Figure 2: Drift chamber tracking efficiency as a function of input momentum for tag phs10. Note the improvement in efficiency for low momenta. Discrepancies with tag phs4/5 at high momentum are within statistical errors.

 

Figure 3: Drift chamber to pad chamber 1 hit association efficiency as a function of input momentum for tag phs4/5.

Figure 4: Drift chamber to pad chamber 1 hit association efficiency as a function of input momentum for tag phs10.

Figure 3: Drift chamber to pad chamber 3 hit association efficiency as a function of input momentum for tag phs4/5.

Figure 5: Drift chamber to pad chamber 3 hit association efficiency as a function of input momentum for tag phs10.

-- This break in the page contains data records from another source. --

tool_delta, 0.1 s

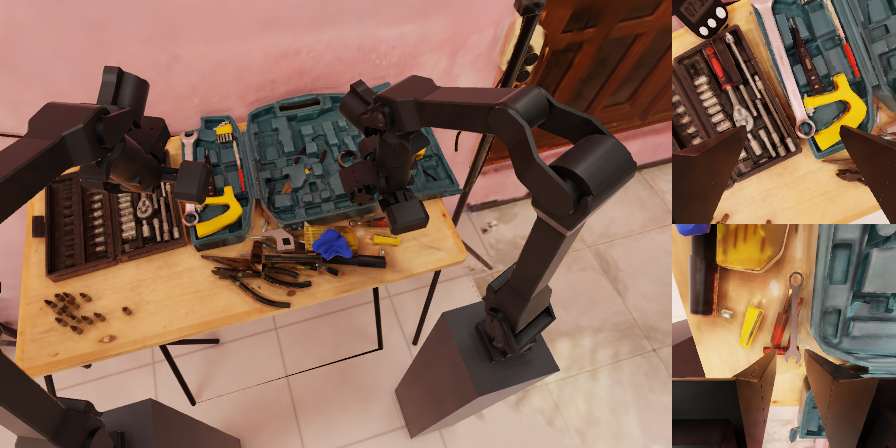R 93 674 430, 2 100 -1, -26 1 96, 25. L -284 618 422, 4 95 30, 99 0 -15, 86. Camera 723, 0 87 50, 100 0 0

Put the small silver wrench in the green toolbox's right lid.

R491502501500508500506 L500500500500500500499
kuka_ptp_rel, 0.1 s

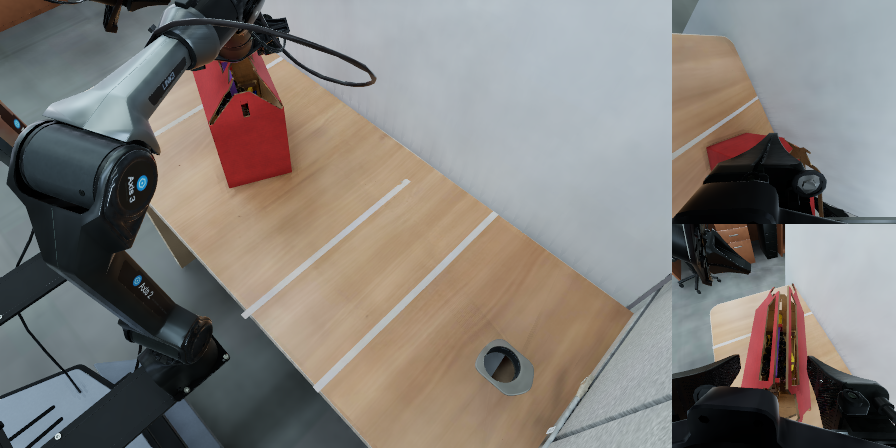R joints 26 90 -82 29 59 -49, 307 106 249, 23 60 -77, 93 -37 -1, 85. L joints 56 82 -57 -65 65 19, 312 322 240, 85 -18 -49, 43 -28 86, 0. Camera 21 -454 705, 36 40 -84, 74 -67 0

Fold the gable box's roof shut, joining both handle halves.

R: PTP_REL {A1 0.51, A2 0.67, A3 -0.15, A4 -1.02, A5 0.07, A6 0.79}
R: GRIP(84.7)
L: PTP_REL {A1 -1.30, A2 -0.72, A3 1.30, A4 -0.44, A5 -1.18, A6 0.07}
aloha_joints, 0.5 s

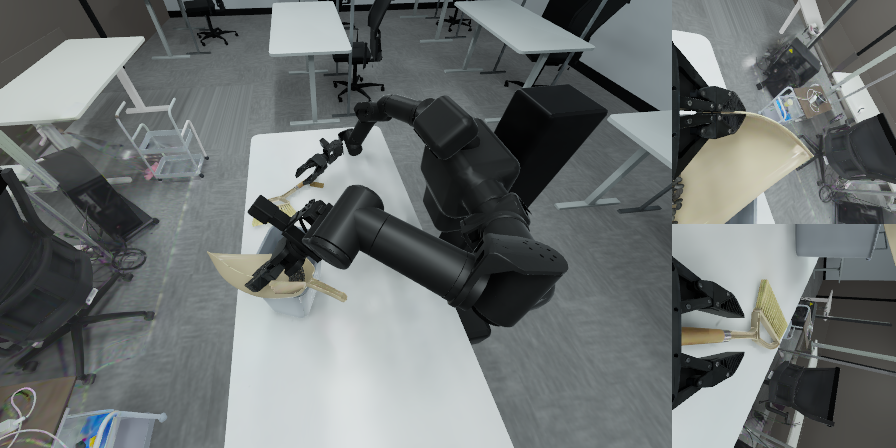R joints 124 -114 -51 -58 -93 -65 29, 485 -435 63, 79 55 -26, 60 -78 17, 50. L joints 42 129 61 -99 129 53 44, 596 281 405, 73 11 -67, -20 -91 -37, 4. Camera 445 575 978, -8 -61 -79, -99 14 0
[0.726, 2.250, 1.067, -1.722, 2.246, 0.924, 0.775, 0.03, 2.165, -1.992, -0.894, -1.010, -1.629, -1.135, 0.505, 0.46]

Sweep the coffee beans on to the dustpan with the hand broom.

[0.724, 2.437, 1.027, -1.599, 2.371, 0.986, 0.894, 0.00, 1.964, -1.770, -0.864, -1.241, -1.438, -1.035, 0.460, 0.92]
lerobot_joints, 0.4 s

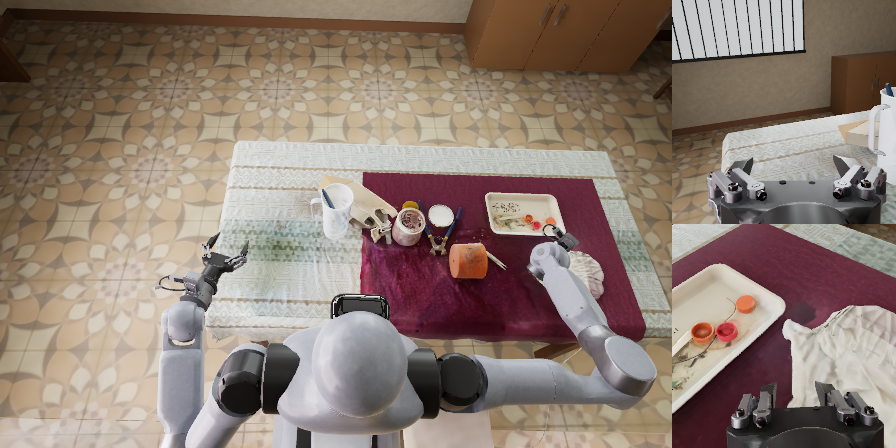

Figure 6: Drift chamber to pad chamber 2 hit association efficiency as a function of input momentum for tag phs10. The results for phs4/5 are identical.

 

 

The momentum resolution plots shown below are obtained by comparing the reconstructed momentum of the global track (in this case, using the drift chamber and PC1 information from the PHDchTrack track model only) to the input GEANT momentum from the dominant contributor. This information is plotted in 200 MeV/c transverse momentum bins in the form:

dpt/pt = [pt(reconstructed) – pt(GEANT)] / pt(GEANT)

 

An example of one of these distributions for the transverse momentum range from 600 MeV/c to 800 MeV/c is shown in Figure 7. The fit in this figure is a Gaussian fit to the entire distribution. These distributions generally have two distinct components, the origin of which is still being investigated. Taking the fits from the entire distribution yield the transverse momentum resolution as a function of pt shown in Figure 8. The error bars are extracted from the Gaussian fit. However, the peak distribution can be fit instead, as shown in Figure 9. The peak distribution yields the transverse momentum resolution shown in Figure 10. Note that this evaluation calculates not the intrinsic momentum resolution, but the final momentum resolution folding in the detector resolutions, reconstruction inefficiencies, and association efficiencies. The detectors are still simulated without any internal inefficiencies such as dead wires in this evaluation.

 

 

 

Figure 7: Transverse momentum resolution distribution in the input transverse momentum range from 600 to 800 MeV/c. The fit is a Gaussian fit to the entire distribution. From tag phs4/5.

 

Figure 8: Transverse momentum resolution, dpt/pt (%) as a function of transverse momentum using the Gaussian fits to the entire distribution. From tag phs4/5.

 

Figure 9: Transverse momentum resolution distribution in the input transverse momentum range from 600 to 800 MeV/c. The fit is a Gaussian fit to the peak distribution over the range indicated by the curve. From tag phs4/5.

 

 

Figure 10: Transverse momentum resolution, dpt/pt (%) as a function of transverse momentum using the Gaussian fits to the entire distribution. From tag phs4/5.

 

Figure 11: An overlay of the transverse momentum distributions color-coded by 200 MeV/c bins. The solid lines are the input dominant contributor transverse momenta. The dashed lines are the reconstructed transverse momenta. From tag phs4/5.

 

VI. Conclusions

A method and the software for evaluating reconstruction and hit association efficiencies has been developed and described here. Results of the evaluation for both the phs4/5 and phs10 software tags show that central arm reconstruction efficiency is performing above 90% for transverse momenta above about 300 MeV/c. In order to optimize momentum resolution, analyses should take care to screen for fully accepted drift chamber tracks. However, there appears to be a low resolution component to the transverse momentum resolution that is not yet understood. This evaluation can be performed to investigate the affect of changes in the software very quickly and easily using the cge package.

Acknowledgements

The author would like to thank the following PHENIX collaborators for discussions that contributed to this work: Tom Hemmick, Stephen Johnson, Sasha Lebedev, Jerome Lauret, Charlie Maguire, and Dave Morrison.